H. P. Friedrichs (AC7ZL) Homepage
Building the "Tea Time" Headphone
In ever increasing numbers, people seem to be rediscovering the joy of building primitive radio gear, crystal sets in particular. Most published plans require the builder to purchase or salvage constituent parts. Few are aware that all of the necessary components, including earphones, can be constructed by hand.
The basic principle behind an electromagnetic earphone is simple. An audio signal is fed to coil of wire which is wrapped around a metallic core. The audio voltages produce a varying magnetic field in the core. The core is positioned in close proximity to a ferrous diaphragm, such that the variations in magnetic field induce vibratory motion in the diaphragm. The diaphragm, or course, produces the sound. In this article, I'd like to describe the process for building a magnetic earphone using easily obtainable junk.
One must first locate and obtain two metallic tins with slip-on lids. My tins once contained tea leaves, though depending upon the part of the world in which you live, such tins may alternately contain salves, powders, candy, or even paper clips. Here in the U.S.A, hobby stores sell these types of containers empty, for decorating, gift, or craft purposes. Henceforth, I'll refer to one of the tins as "A" and the other as "B." See photo 1.
To begin with, the two tins must be modified so that they will join together. To do this, the lid of tin "B" must be "skeletonized" as shown in photo 2.
It is then soldered to the rim of the base of tin "A." This will allow tins "A" and "B" to be linked together, effectively producing two cavities separated by a diaphragm (the floor of tin "A"). Before soldering, use sandpaper on mating surfaces to remove rust or paint. Also, make sure that nothing impedes the free and natural motion of the diaphragm. See photo 3.
Voice coils for crystal radio work must have a high impedance. I used a coil salvaged from the ringer of an old telephone. If you wish, you can try using pre-wound coils salvaged from small solenoid valves, relays, miniature transformers, or you can fashion a cardboard bobbin and wind your own. My coil measures about 3.5 Kohm resistance. See photo 4.
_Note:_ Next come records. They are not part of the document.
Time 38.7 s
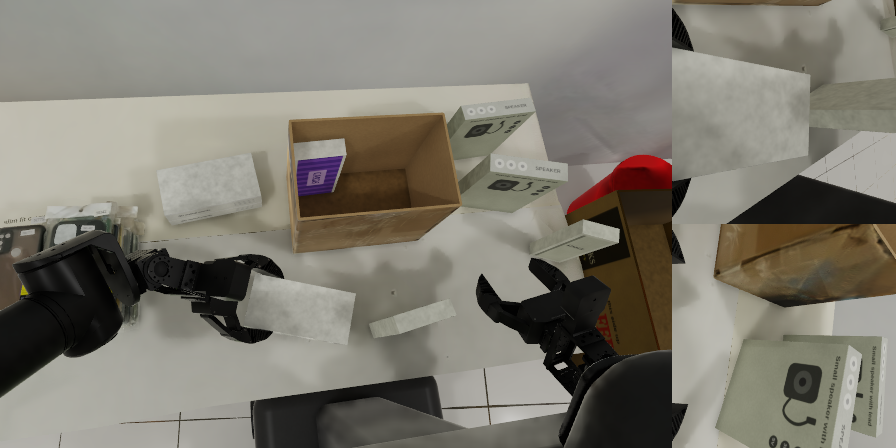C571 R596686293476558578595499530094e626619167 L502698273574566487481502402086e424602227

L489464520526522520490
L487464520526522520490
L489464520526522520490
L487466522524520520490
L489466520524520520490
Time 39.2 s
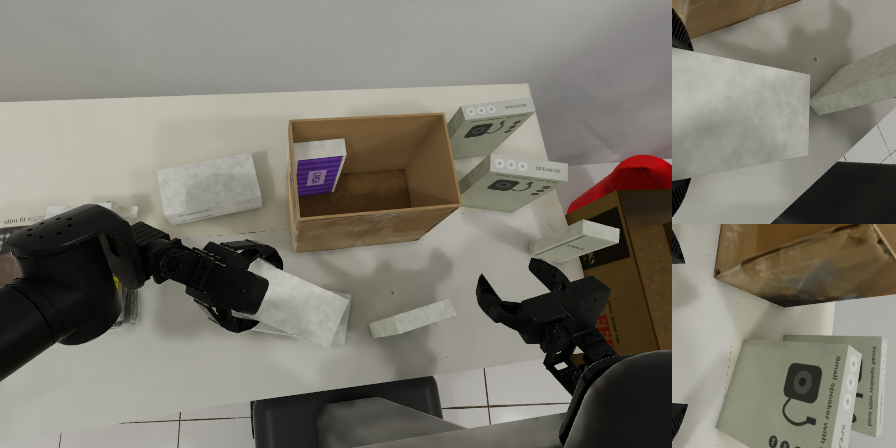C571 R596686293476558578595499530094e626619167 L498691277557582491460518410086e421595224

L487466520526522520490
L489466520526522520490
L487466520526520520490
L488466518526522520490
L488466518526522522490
In operation, the coil must be suspended above the diaphragm so that its magnetic field may act upon the diaphragm. This is accomplished through the use of a small square of metal I call the "base plate." The base plate provides a shelf upon which the coil may rest. The plate must be made of a non-magnetic material, and must be bored or punched with a hole to permit the coil's core to pass through it. In my particular case, I made the base plate of copper. I added a U-shaped bracket to secure the coil to the plate. You may elect simply to glue your coil to the base plate and forgo the extra bracketry. Photo 5 shows the completed base plate, and photo 6 shows the plate with the coil installed.
The coil must have a magnetic core. In my case, I used the laminations that came with the coil. Alternately, you can use transformer laminations, or even a short bundle soft iron wire. In any event, the end of the core must be relatively flat and the core itself must be moveable, such that it can slide in and out of the coil. Later, this will be necessary in order to adjust the gap between the core and the diaphragm. The completed base plate/coil/core assembly may then be lowered into the flange of lid "B". See photo 7.
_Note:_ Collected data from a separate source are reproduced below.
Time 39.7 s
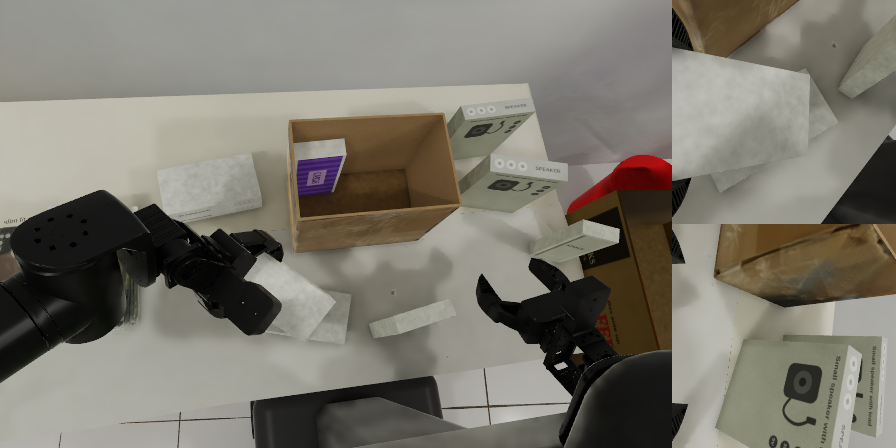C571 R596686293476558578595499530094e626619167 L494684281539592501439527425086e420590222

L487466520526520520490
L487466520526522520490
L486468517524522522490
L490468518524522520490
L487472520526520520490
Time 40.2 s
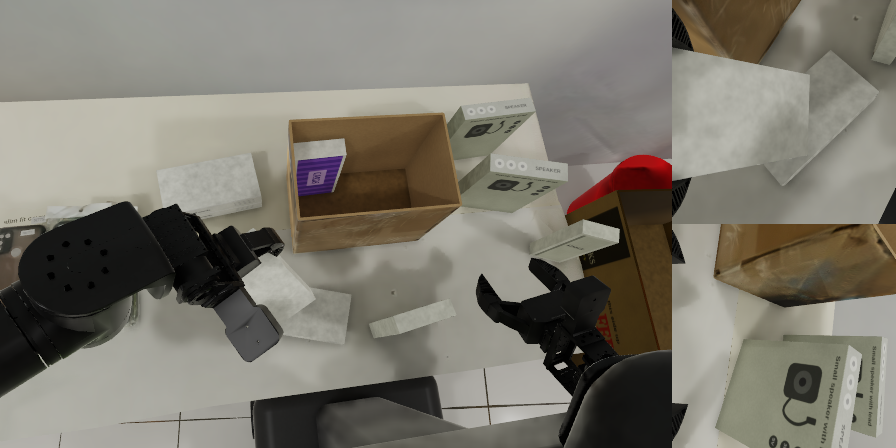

A functional earpiece is made by bolting a circular jar lid to the lid of tin "A." Once joined together, I punched a 3/4-inch hole through both of them, and then inserted a rubber grommet to protect my ear from exposure to the potentially sharp edges of the metal. Snapped onto tin "A," the earpiece makes for comfortable listening. See photo 8.
Now wait just a second! What's that silver, cylindrical object stuck to the core in photo 9?
This is a small alnico magnet that was harvested from a cheap loudspeaker. It is used to provide a magnetic "bias" to the core, which greatly improves its operation. Scrap magnets can be found everywhere...bulletin boards, appliances, speakers, and cabinet catches. In fact, it is best to have a small collection of them from which to chose. Avoid the temptation to use rare earth
magnets...they are actually too powerful.
To finish the assembly process simply snap tin "B" into place, where it will act as a protective housing for the core, coil, and magnet. You will probably have to drill a hole into tin "B," through which a cord may pass. In my case, I installed a pair of binding posts to allow me to make connections to the coil without having to dismantle the earphone.
The earphone requires a final adjustment which take a little patience and finesse. The core must be slid inward or outward such that its face rests a few thousandths of an inch from the surface of the diaphragm. If the gap between the core and diaphragm is too narrow, the bias field in the core will attract the diaphragm and the two will stick together. If the gap is too large, the core will not influence the diaphragm properly, and the volume produced by the headphone will be greatly diminished. There is some interplay between the optimum gap and the strength of the bias magnet, so you may decide, through trial and error, to change your bias magnet to something stronger or weaker.
Photo 10 shows the completed earphone, and photo 11 shows it in use with one of my experimental "made-from-junk" crystal sets.